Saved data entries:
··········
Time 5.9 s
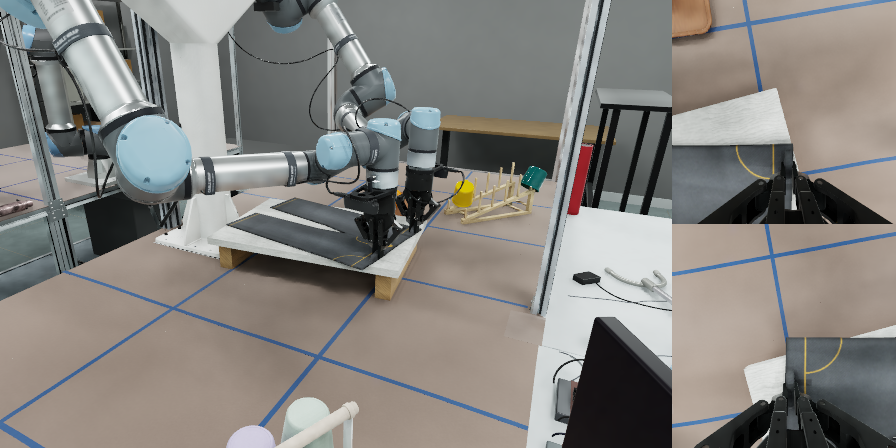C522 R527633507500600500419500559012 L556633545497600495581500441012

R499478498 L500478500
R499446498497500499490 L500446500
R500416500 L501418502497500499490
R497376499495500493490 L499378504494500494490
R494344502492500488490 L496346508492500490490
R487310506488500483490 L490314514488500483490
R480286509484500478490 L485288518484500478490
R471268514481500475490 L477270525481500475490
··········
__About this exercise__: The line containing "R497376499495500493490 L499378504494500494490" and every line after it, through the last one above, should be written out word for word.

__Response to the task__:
R497376499495500493490 L499378504494500494490
R494344502492500488490 L496346508492500490490
R487310506488500483490 L490314514488500483490
R480286509484500478490 L485288518484500478490
R471268514481500475490 L477270525481500475490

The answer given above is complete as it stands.